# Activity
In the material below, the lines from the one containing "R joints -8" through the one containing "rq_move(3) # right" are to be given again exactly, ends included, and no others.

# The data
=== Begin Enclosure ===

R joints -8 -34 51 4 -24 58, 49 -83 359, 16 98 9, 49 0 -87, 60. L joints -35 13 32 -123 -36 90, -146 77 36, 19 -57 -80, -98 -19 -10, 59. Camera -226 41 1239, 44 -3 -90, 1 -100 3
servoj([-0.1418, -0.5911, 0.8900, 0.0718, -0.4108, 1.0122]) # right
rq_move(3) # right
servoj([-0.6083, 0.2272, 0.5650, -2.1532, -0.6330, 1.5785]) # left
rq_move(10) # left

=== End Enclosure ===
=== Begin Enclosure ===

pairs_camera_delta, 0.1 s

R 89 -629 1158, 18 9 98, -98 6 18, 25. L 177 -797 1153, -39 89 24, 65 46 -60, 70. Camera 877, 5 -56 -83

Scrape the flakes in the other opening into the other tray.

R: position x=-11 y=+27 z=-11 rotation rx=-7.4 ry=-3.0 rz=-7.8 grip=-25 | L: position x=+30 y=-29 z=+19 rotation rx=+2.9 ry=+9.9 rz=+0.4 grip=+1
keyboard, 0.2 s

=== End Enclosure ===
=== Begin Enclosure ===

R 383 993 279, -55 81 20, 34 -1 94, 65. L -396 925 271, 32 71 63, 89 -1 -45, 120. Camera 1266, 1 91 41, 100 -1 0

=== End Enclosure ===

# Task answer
R joints -8 -34 51 4 -24 58, 49 -83 359, 16 98 9, 49 0 -87, 60. L joints -35 13 32 -123 -36 90, -146 77 36, 19 -57 -80, -98 -19 -10, 59. Camera -226 41 1239, 44 -3 -90, 1 -100 3
servoj([-0.1418, -0.5911, 0.8900, 0.0718, -0.4108, 1.0122]) # right
rq_move(3) # right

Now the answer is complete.